Query complexity of unitary operation discrimination

TL;DR

This paper establishes bounds on the number of queries needed to discriminate between two quantum unitary operations with a specified error probability, linking query complexity to the eigenvalue spectrum of their product.

Contribution

It provides a uniform framework for quantifying the query complexity of unitary discrimination, deriving explicit lower bounds based on eigenvalue arc length and error type.

Findings

Lower bound for bounded-error discrimination: T ≥ ⌈(2√(1-4ε(1-ε)))/Θ(U†V)⌉

Lower bound for one-sided error discrimination: T ≥ ⌈(2√(1-ε²))/Θ(U†V)⌉

Eigenvalue spectrum determines query complexity in quantum discrimination tasks.

Abstract

Discrimination of unitary operations is fundamental in quantum computation and information.
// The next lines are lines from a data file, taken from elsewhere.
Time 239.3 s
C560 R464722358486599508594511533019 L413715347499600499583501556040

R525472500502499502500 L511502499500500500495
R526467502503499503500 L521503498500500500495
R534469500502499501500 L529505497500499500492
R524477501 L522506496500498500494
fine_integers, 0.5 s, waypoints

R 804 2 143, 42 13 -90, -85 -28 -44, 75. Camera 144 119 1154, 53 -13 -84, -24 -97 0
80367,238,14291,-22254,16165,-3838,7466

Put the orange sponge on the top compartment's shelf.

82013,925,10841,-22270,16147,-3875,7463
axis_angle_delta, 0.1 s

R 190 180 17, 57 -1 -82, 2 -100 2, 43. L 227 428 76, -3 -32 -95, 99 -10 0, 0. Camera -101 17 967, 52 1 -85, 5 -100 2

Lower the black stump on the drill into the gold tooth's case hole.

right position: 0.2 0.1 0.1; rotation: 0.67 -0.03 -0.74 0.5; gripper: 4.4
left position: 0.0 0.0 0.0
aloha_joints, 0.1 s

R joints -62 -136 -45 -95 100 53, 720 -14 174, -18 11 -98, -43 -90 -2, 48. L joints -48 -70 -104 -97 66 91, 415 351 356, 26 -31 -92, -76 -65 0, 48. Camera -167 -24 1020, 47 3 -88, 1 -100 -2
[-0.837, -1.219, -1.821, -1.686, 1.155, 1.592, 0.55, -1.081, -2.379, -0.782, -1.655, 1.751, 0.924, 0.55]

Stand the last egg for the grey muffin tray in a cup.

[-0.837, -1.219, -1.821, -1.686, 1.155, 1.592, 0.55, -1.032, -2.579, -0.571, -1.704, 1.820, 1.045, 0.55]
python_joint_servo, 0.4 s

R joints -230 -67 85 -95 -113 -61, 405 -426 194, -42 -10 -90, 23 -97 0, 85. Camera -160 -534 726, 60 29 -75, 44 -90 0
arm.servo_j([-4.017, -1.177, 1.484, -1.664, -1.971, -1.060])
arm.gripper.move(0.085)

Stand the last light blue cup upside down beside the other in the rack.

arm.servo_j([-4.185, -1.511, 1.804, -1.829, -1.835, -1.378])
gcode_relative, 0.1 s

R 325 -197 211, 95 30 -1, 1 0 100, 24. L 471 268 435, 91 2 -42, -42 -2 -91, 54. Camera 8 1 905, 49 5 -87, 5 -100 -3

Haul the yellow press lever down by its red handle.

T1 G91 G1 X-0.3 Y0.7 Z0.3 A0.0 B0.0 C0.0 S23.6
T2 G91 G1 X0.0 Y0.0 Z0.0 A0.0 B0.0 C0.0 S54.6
A lot of quantum algorithms including the well-known Deutsch-Jozsa algorithm, Simon's algorithm, and Grover's algorithm can essentially be regarded as discriminating among individual, or sets of unitary operations (oracle operators). The problem of discriminating between two unitary operations $U$ and $V$ can be described as: Given $X\in\{U, V\}$, determine which one $X$ is. If $X$ is given with multiple copies, then one can design an adaptive procedure that takes multiple queries to $X$ to output the identification result of $X$. In this paper, we consider the problem: How many queries are required for achieving a desired failure probability $\epsilon$ of discrimination between $U$ and $V$. We prove in a uniform framework: (i) if $U$ and $V$ are discriminated with bound error $\epsilon$ , then the number of queries $T$ must satisfy $T\geq \left\lceil\frac{2\sqrt{1-4\epsilon(1-\epsilon)}}{\Theta (U^\dagger V)}\right\rceil$, and (ii) if they are discriminated with one-sided error $\epsilon$, then there is $T\geq \left\lceil\frac{2\sqrt{1-\epsilon^2}}{\Theta (U^\dagger V)}\right\rceil$, where $\lceil k\rceil$ denotes the minimum integer not less than $k$ and $\Theta(W)$ denotes the length of the smallest arc containing all the eigenvalues of $W$ on the unit circle.